Most people who rely on AAC may use more than one of these methods to communicate.
What questions should I ask my speech-language pathologist?
The following are questions to ask a speech-language pathologist (SLP) before an AAC evaluation:
- Do you typically provide services in the area of AAC?
- How long have you worked in the area of AAC? Have you worked with anybody who has a similar problem?
- Do you work as part of a team?

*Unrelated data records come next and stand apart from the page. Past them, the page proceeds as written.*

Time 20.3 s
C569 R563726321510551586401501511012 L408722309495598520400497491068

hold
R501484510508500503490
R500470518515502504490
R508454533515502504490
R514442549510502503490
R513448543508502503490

What members are on the team?
- After evaluation, what will you do to make the communication plan work? Will you do the follow-up treatment?
- What specific kinds of communication options (e.g., additional treatment, gesture, sign language) do you recommend?
- Where can I go to see and talk with people using AAC?
- How soon can you schedule an evaluation? What will it cost? What kinds of payment do you accept?
- If you recommend a particular device, will you help me find funding for its purchase?
- Will I be able to see actual equipment that might be recommended? If not, where else could I go to see it?
The following are questions you should be able to answer after an AAC evaluation:
- What communication approaches have been recommend?
- Which approaches will be used for various modes of communication? Quick phrases? Expressing feelings? Giving and getting information? Conversation with family and friends? Written communication?
- What symbols (e.g., letters, pictures, graphics, words, or phrases) will be used on boards or devices?
- Is there enough flexibility in the recommended communication system so that communication is possible in a variety of settings?
- Will special equipment or switches need to be bought or made?
- What body positions can be used to increase communication and function?
- Can the recommended system be modified as capabilities and needs change?
- Why were the recommended techniques chosen?
- Which professionals will be carrying out the recommended communication plan and how often must they be seen?
- Can I talk with current users of the system I am thinking about?